Bomb kills 6, wounds 20 in Thailand

The explosive, planted on a motorcycle, was detonated as two suspected Muslim insurgents rode past a roadside restaurant; Thai king calls for unity.

south thailand 88 (photo credit: )
south thailand 88
(photo credit: )
A powerful bomb killed six people and injured twenty Tuesday in one of the deadliest attacks in recent months in Thailand's insurgency-plagued south, an army spokesman said. An explosive, planted in a motorcycle gas tank, was detonated as two suspected Muslim insurgents rode the motorcycle past a roadside restaurant, Army spokesman Col. Akara Thiprote said in a telephone interview. "We suspect that the bomb went off in front of the restaurant before they intended it to," Akara said, adding that the two were killed instantly.
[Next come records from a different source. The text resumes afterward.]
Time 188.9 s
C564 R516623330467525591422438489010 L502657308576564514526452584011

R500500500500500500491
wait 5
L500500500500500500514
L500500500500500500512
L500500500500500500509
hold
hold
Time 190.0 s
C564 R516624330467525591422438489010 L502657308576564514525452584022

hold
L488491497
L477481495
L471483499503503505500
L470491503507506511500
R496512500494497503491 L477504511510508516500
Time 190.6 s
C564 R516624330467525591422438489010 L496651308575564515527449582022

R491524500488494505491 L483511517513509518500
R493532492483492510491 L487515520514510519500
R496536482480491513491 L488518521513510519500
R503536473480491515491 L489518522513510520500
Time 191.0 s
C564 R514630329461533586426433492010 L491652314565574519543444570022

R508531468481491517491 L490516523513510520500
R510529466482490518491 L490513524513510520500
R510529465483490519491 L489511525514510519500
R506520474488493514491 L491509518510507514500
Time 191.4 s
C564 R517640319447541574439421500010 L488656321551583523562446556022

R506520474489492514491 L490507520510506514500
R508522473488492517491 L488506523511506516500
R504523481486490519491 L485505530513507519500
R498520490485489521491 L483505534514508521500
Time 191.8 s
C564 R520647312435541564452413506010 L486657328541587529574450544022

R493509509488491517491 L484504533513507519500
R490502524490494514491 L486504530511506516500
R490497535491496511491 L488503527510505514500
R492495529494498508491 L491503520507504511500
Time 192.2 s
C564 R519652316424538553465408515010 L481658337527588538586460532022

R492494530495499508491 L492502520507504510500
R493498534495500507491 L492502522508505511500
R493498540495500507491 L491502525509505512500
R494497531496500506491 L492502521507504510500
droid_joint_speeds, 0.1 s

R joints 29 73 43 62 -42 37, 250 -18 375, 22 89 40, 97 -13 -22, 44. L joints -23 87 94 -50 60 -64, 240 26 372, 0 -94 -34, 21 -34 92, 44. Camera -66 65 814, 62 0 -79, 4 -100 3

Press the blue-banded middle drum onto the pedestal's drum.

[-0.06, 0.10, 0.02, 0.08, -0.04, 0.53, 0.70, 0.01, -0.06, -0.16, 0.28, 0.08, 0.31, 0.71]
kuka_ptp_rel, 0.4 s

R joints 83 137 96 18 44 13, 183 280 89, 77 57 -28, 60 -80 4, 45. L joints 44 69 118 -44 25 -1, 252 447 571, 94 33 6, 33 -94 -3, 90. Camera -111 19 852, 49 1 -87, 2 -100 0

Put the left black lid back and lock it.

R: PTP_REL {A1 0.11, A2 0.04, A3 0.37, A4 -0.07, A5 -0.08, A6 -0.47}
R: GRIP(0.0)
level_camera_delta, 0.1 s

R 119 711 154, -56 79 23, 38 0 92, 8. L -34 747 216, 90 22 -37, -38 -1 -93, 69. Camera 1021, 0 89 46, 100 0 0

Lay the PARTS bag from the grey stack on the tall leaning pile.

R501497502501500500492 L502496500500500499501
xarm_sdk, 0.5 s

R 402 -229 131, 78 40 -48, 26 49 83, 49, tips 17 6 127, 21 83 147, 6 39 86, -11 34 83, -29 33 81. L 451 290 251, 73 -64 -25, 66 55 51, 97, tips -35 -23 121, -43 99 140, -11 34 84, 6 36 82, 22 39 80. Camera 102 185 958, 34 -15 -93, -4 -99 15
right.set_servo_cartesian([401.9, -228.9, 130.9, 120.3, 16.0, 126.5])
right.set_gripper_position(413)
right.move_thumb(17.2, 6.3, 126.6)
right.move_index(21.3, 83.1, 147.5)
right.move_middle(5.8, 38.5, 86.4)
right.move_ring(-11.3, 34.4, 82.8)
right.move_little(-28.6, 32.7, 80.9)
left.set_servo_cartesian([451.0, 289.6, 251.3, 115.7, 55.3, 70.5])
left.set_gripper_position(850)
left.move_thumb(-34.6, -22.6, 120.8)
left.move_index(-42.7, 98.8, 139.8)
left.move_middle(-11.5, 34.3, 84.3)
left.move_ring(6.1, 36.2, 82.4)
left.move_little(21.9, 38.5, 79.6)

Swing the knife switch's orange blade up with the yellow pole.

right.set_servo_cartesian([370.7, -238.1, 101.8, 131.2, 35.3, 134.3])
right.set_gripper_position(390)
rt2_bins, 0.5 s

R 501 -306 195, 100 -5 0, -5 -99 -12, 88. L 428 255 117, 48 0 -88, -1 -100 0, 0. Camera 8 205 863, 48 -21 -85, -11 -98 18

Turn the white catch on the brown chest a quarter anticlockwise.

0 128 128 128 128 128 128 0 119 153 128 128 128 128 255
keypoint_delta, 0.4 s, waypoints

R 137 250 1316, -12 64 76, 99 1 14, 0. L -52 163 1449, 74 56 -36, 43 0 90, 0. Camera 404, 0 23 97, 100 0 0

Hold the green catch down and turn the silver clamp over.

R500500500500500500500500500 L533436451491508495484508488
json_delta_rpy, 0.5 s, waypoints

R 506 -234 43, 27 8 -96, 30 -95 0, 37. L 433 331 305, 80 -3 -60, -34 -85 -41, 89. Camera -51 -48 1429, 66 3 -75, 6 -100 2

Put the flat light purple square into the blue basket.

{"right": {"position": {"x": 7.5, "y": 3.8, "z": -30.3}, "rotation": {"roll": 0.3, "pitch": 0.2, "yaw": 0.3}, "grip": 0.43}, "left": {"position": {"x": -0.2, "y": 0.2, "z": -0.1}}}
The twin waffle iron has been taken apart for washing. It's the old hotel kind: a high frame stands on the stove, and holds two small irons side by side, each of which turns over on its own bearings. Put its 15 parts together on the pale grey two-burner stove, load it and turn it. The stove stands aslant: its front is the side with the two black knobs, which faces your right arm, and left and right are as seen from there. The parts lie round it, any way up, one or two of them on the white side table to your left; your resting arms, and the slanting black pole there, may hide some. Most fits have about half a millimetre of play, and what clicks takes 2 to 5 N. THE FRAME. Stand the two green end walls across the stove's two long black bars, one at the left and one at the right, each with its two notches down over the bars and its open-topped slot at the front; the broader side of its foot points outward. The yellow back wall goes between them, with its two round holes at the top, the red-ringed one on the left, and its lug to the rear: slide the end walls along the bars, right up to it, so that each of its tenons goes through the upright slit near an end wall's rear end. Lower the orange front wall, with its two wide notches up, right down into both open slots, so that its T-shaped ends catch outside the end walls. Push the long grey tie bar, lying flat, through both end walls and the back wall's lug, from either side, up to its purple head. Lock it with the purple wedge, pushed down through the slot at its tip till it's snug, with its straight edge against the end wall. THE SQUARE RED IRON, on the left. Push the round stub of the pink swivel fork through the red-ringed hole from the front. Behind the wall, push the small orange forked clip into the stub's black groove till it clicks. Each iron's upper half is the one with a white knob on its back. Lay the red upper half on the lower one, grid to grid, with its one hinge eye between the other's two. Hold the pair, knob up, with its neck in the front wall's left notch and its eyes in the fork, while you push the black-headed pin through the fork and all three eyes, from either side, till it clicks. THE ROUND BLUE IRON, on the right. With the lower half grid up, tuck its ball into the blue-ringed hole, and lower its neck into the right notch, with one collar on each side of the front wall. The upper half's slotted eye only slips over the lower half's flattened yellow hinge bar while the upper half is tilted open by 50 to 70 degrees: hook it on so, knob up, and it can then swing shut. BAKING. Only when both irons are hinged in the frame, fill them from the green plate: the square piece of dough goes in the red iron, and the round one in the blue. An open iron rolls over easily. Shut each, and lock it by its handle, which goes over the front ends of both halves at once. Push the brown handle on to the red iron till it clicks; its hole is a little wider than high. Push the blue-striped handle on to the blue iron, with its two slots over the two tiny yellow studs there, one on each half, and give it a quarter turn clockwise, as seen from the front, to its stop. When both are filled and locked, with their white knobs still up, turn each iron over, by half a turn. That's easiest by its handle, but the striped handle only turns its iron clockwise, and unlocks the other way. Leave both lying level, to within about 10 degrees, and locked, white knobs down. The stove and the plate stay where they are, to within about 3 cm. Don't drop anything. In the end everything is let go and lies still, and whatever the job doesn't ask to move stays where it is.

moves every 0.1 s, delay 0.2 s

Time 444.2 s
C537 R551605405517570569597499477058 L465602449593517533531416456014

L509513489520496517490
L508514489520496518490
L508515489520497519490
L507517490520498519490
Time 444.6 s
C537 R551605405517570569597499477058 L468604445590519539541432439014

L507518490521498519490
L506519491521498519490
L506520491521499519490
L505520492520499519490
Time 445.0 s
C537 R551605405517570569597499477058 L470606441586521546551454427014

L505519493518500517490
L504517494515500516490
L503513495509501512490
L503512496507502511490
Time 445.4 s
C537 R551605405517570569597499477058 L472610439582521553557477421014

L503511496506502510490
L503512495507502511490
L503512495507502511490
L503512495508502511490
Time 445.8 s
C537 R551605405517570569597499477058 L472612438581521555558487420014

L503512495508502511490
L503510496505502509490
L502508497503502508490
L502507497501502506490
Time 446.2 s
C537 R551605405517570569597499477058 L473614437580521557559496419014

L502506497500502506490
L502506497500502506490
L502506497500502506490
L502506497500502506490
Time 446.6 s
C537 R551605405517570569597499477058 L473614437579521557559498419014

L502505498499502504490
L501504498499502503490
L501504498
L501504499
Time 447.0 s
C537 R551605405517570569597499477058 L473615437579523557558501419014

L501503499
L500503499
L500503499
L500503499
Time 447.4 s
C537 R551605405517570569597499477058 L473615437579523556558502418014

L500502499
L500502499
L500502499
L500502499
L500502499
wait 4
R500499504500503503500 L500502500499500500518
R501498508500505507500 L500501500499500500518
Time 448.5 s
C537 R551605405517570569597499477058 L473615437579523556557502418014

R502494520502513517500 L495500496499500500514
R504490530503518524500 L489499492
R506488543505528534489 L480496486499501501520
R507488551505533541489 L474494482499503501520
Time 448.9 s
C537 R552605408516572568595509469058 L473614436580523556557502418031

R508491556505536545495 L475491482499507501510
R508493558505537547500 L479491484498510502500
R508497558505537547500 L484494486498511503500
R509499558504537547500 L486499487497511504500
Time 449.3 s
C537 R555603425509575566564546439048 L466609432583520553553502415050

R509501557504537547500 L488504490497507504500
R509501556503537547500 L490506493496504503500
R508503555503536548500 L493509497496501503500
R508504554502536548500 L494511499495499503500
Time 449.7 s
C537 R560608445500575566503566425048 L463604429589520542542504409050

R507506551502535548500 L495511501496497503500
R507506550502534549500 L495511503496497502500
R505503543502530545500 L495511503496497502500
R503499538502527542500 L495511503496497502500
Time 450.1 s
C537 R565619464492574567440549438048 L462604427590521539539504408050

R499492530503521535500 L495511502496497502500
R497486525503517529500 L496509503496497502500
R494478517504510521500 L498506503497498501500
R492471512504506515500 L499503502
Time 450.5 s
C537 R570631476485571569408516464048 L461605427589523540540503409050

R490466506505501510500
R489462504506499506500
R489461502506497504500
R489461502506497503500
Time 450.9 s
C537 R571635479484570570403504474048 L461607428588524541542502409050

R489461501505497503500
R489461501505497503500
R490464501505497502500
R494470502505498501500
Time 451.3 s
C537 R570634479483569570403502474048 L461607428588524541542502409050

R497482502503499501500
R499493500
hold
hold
Two victims were restaurant workers and the other two were people standing outside the open-air restaurant. The attacks came after a lull in years of violence in Thailand's southernmost provinces. More than 2,600 people have been killed in the Muslim-majority provinces of Yala, Pattani and Narathiwat, and the southern part of nearby Songkhla, since a long-simmering Islamic separatist insurgency flared up in January 2004. A recent lull in the large-scale violence is partly due to a targeted effort to round up major suspects, Akara said. Despite government efforts to suppress the rebels, they carry out drive-by killings and small-scale bombings almost daily, apparently in an effort to terrorize Buddhist residents into leaving the area. The attack came on the eve of the 80th birthday of Thailand's beloved monarch but there was no immediate link between the two events. Thailand's aging King Bhumibol Adulyadej pleaded for his people to be united to safeguard the nation in his annual birthday speech. He did not talk about the violent Islamic insurgency in the three southernmost provinces.